A year ago, Tiger Woods nearly died when he crashed his SUV at a high rate of speed into a wooded area on a windy Los Angeles road.
On Wednesday, 51 weeks to the day after the grisly crash and on the eve of the Genesis Invitational, the 46-year-old Woods spoke of his slow comeback to playing competitively again.
In doing so, he tapped the brakes — something police reports revealed he never did before his crash at more than 80 mph last Feb. 23 — on the speed of his comeback.
“Will I come back? Yes, ” Woods said from Riviera Country Club in Los Angeles, where the tournament that benefits his foundation will be held this week. “Will I come back and play a full schedule? No. I can play certain events here and there, but on a full-time level, no, that will never happen again.”

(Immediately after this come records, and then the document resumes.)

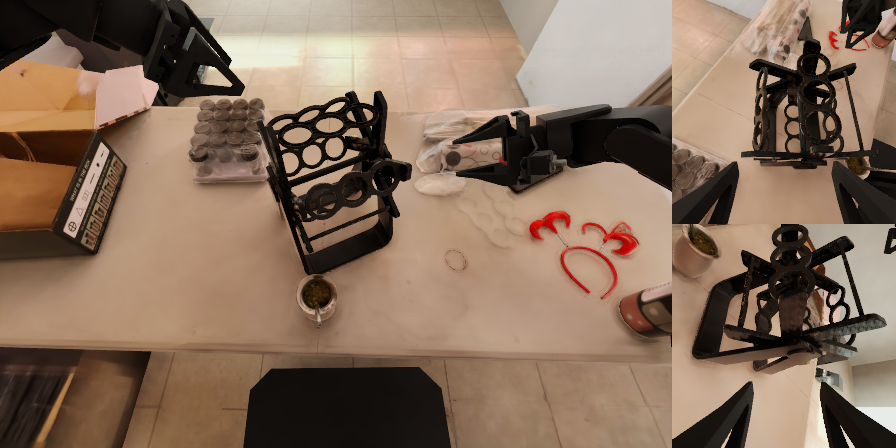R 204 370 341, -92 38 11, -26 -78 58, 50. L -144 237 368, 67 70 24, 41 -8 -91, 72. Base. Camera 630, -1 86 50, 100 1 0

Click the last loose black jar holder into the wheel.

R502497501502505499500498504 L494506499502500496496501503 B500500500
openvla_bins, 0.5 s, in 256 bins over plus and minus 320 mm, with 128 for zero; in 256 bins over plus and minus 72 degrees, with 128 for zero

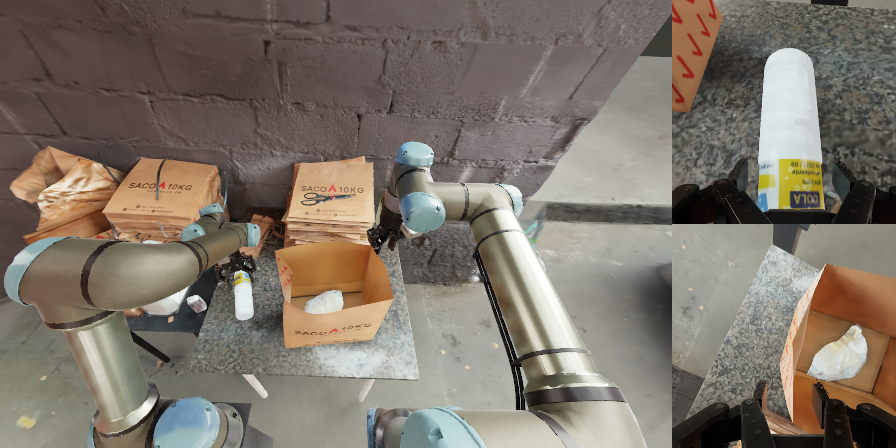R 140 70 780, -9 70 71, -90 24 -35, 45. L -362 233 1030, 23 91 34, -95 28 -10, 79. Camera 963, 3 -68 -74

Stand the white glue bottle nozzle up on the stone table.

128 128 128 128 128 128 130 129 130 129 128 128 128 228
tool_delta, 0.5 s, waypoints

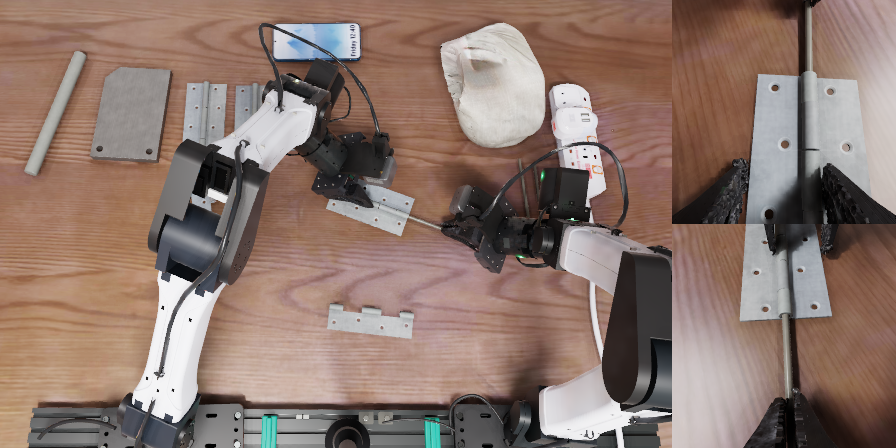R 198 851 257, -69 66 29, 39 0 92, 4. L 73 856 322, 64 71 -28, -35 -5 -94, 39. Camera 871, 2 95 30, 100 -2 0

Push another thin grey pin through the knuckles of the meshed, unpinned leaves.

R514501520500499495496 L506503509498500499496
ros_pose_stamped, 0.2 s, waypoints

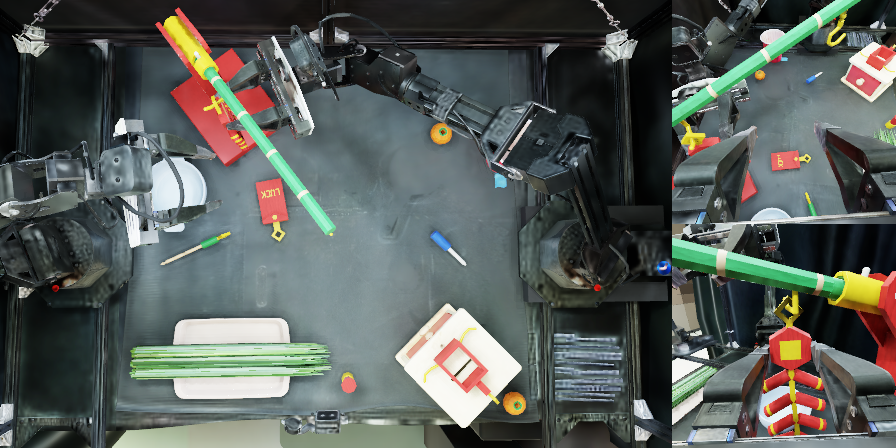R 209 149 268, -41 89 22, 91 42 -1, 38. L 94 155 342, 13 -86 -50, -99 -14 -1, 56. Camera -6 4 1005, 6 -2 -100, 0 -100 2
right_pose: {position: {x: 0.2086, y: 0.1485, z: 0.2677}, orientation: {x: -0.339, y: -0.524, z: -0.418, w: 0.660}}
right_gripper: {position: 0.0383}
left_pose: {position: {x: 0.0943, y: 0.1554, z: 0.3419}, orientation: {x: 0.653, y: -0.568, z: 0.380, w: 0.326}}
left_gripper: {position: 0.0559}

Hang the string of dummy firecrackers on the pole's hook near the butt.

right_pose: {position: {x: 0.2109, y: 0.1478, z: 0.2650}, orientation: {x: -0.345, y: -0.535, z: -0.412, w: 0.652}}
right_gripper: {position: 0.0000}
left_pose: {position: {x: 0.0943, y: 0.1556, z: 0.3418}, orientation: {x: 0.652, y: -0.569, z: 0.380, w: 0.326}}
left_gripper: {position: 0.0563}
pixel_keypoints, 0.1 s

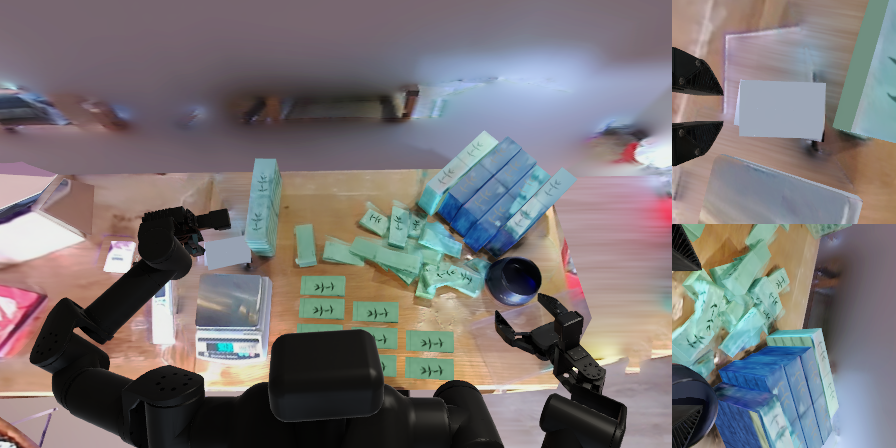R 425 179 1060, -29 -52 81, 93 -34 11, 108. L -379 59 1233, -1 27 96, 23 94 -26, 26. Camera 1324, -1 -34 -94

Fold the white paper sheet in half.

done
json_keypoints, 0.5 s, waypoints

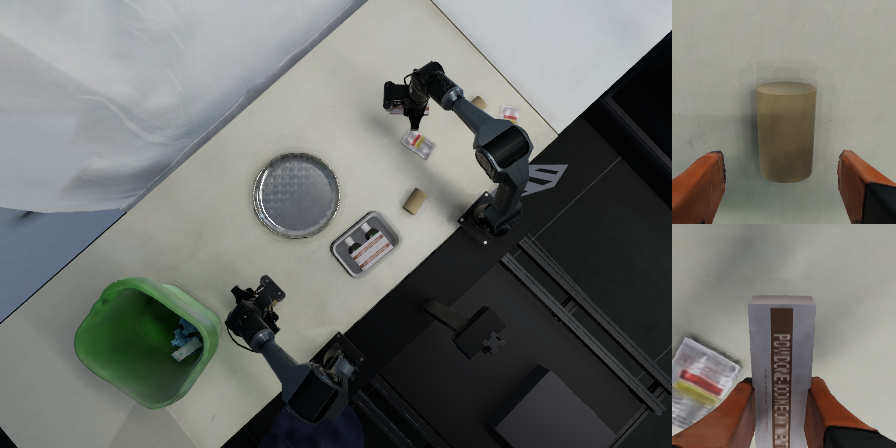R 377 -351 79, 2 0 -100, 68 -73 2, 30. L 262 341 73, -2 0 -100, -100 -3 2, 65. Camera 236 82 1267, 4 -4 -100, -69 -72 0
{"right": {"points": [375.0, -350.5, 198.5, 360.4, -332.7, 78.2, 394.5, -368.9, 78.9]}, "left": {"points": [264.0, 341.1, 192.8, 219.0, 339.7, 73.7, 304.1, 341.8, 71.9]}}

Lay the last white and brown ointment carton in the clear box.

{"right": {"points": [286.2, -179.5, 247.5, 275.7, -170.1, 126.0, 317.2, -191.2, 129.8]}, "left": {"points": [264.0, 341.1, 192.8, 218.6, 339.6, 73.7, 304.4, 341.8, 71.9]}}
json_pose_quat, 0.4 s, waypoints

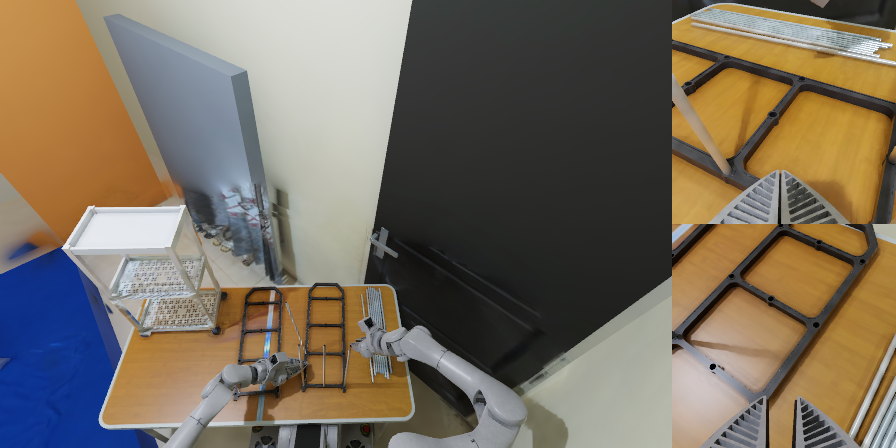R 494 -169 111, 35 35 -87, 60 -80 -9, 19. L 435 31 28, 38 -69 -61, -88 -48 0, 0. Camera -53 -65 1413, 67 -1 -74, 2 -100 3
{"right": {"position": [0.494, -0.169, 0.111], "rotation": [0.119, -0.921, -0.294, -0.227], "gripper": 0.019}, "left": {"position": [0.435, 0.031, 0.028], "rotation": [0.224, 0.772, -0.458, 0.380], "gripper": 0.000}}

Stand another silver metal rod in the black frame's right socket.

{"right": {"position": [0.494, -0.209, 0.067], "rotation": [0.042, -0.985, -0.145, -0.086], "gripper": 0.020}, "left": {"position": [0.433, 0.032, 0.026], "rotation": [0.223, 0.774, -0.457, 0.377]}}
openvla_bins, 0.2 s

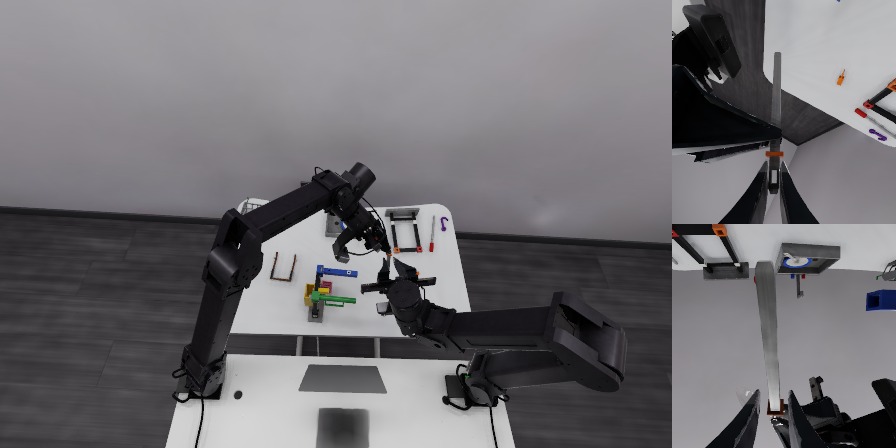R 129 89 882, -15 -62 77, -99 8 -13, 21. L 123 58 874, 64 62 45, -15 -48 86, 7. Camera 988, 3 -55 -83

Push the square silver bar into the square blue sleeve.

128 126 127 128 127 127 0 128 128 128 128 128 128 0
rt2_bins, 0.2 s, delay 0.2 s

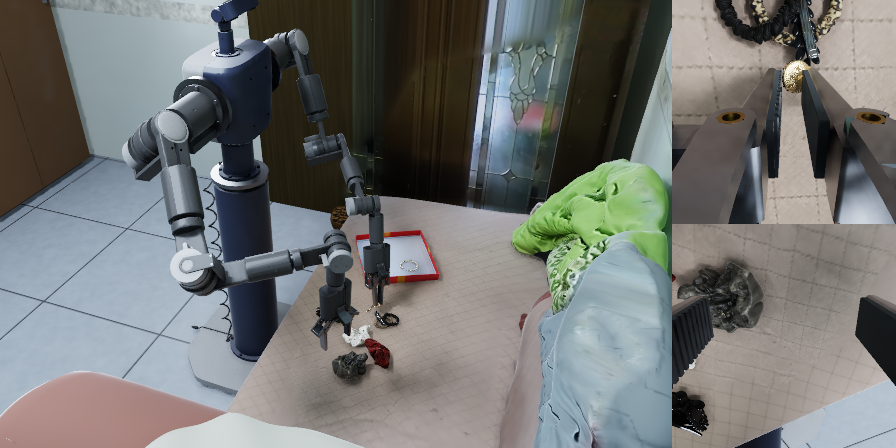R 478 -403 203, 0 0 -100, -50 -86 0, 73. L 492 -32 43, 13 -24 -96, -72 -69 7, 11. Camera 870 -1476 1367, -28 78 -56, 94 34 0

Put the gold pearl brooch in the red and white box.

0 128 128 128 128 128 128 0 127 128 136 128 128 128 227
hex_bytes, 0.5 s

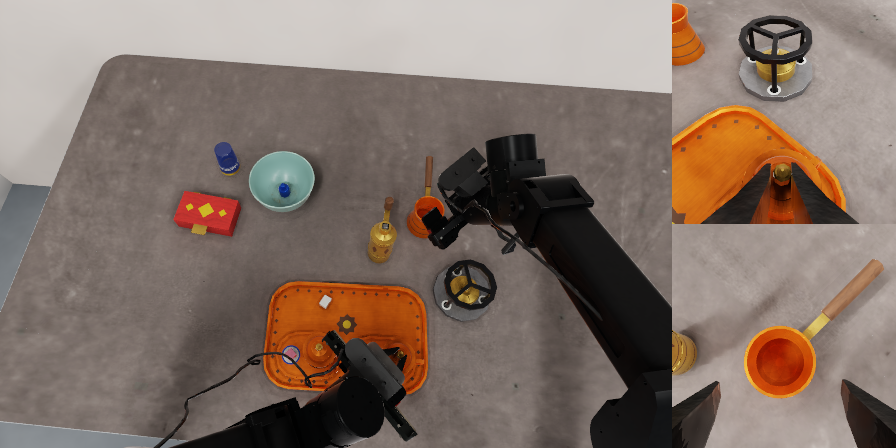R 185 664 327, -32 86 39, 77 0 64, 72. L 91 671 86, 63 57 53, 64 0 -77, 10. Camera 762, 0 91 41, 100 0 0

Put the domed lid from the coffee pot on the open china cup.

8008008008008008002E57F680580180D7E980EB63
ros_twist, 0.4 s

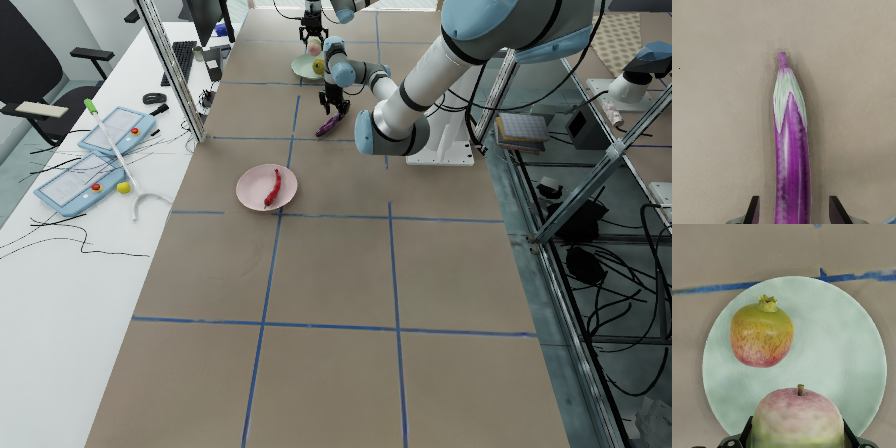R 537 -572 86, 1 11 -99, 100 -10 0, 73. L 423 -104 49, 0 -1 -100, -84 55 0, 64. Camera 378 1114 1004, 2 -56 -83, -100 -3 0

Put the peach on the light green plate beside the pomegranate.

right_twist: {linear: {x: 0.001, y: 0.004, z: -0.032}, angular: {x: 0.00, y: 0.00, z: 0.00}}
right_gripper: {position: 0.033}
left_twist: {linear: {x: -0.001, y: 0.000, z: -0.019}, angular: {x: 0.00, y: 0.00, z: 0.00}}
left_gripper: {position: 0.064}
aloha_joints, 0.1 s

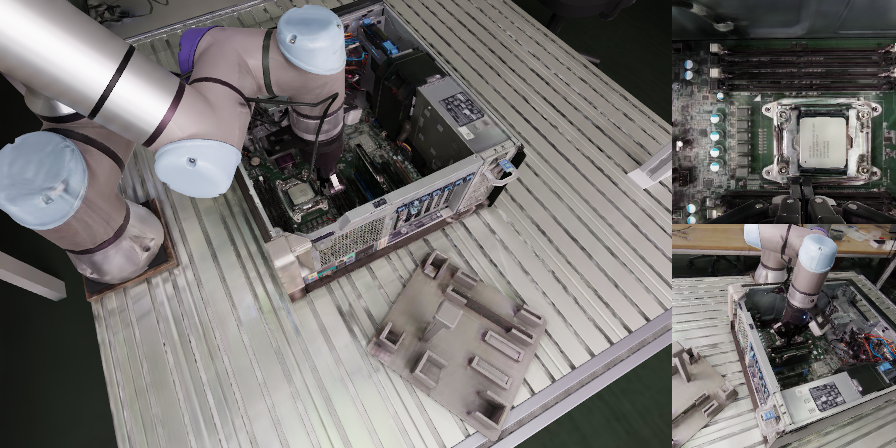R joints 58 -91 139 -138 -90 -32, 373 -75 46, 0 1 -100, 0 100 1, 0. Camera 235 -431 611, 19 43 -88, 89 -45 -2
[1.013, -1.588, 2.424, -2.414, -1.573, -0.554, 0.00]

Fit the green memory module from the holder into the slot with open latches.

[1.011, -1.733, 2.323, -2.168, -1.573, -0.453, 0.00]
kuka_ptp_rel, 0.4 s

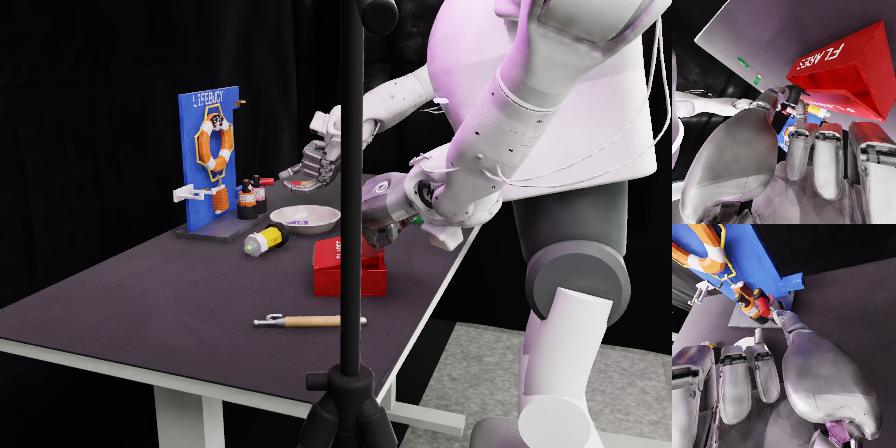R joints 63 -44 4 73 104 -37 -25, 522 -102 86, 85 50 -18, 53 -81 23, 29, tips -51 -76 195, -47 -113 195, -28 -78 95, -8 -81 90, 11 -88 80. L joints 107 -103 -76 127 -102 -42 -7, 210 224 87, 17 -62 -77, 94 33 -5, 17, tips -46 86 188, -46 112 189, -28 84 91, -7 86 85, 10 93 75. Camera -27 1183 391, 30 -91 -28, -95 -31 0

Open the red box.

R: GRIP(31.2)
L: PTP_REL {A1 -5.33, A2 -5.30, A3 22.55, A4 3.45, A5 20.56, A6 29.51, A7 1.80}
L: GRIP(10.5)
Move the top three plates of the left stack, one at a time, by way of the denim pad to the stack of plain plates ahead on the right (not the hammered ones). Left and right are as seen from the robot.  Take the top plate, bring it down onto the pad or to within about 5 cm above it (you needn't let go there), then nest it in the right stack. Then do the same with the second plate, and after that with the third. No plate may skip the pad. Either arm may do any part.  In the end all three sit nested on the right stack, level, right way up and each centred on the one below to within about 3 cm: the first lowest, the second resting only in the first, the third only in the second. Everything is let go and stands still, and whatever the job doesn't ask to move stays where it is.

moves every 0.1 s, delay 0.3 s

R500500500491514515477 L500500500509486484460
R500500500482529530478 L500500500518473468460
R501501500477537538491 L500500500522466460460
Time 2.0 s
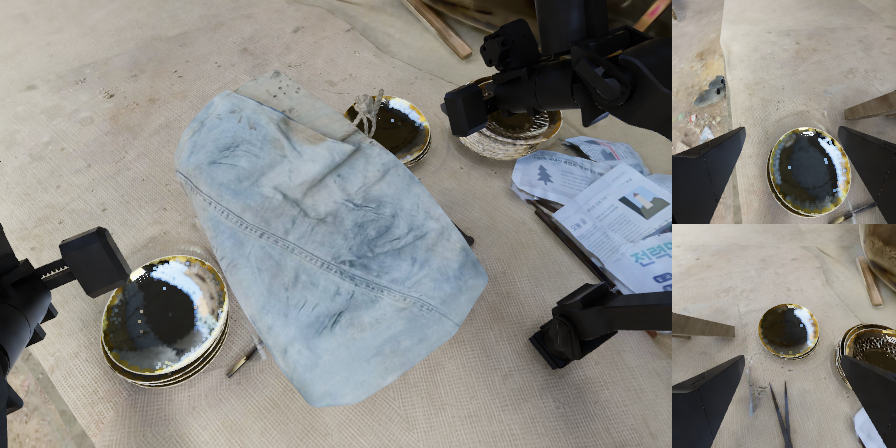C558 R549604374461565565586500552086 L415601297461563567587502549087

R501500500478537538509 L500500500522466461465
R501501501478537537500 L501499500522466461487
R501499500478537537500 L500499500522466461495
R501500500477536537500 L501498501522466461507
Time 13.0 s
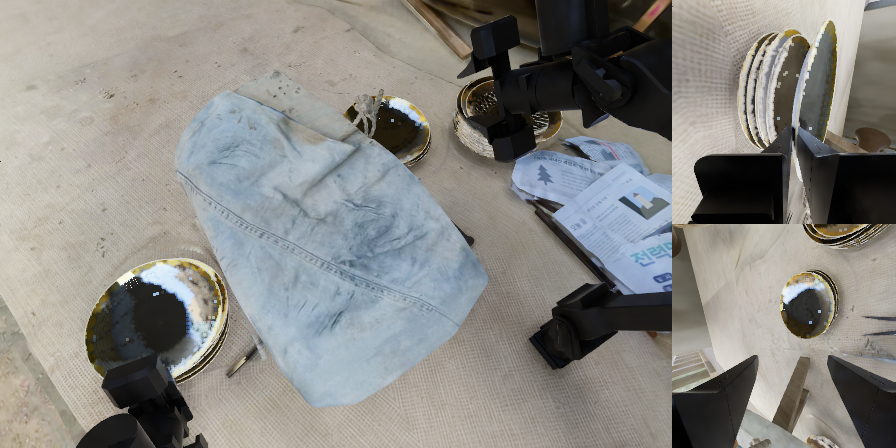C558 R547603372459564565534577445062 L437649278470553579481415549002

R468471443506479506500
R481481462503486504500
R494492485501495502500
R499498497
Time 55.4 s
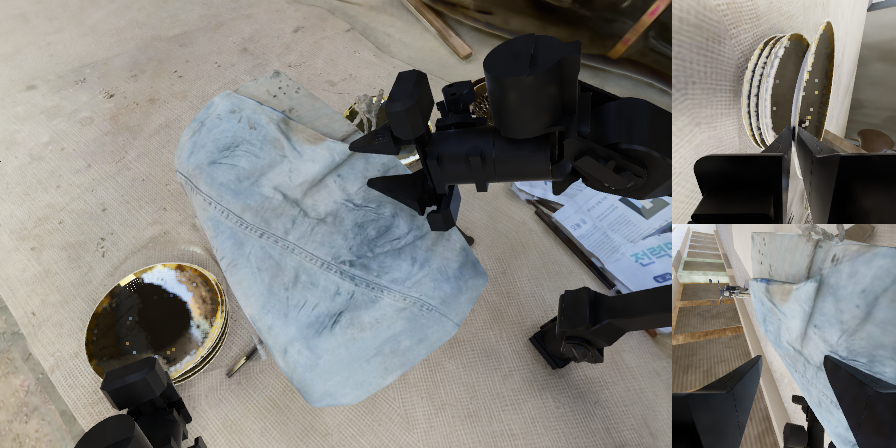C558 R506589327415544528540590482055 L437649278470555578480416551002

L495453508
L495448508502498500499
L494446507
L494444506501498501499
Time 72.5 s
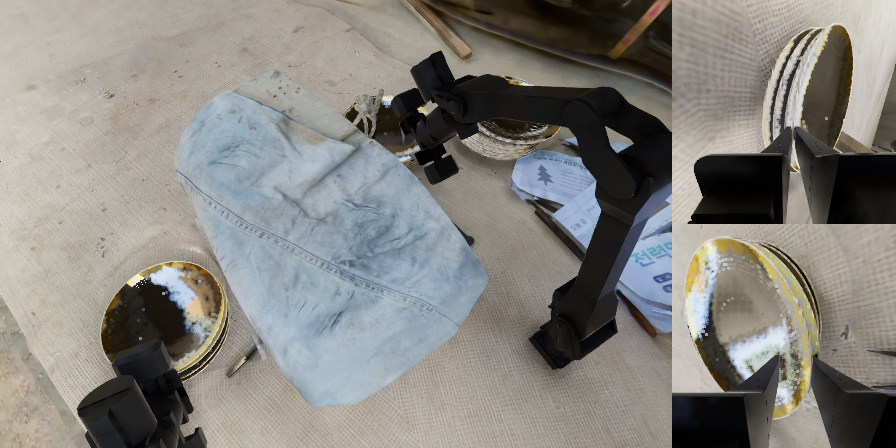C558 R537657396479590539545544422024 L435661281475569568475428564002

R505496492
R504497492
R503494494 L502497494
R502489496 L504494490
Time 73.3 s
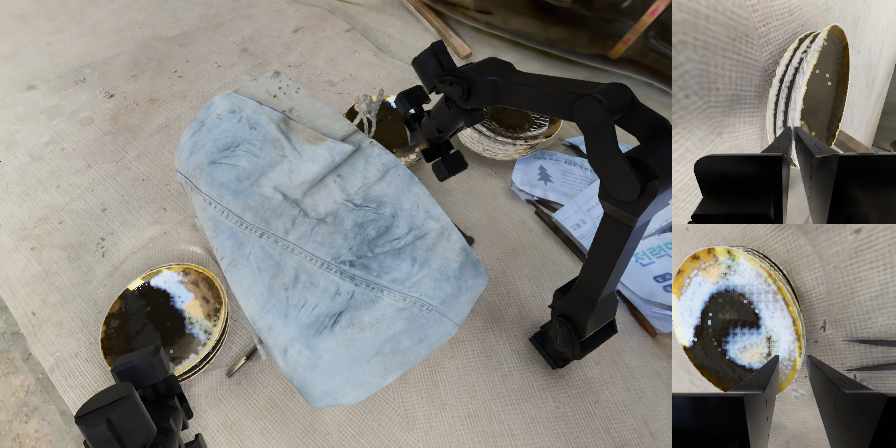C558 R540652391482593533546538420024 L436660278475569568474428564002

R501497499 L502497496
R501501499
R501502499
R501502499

When might we see Woods play tournament golf again?
“I wish I could tell you when I’m playing again,” Woods said. “I want to know, but I don’t. My golf activity has been very limited. I can chip and putt really well and hit short irons very well, but I haven’t done any long stuff seriously.
“I’m still working on the walking part,” he went on. “My foot was a little messed up there about a year ago, so the walking part is something that I’m still working on, working on strength and development in that. It takes time. What’s frustrating is it’s not at my time table. I want to be at a certain place, but I’m not.”
Woods, suffered open fractures in the upper and lower portions of the tibia and fibula in his right leg, and damage to his foot in the one-car crash after he drove his SUV across two oncoming lanes, struck a curb, uprooted a tree and ended up flipped and in the woods.
In a press conference at the Hero World Challenge in late November in the Bahamas, Woods revealed doctors initially thought his leg would have to be amputated.
“It’s altered,” Woods said Wednesday. “My right leg does not look like my left leg, let’s put it that way.”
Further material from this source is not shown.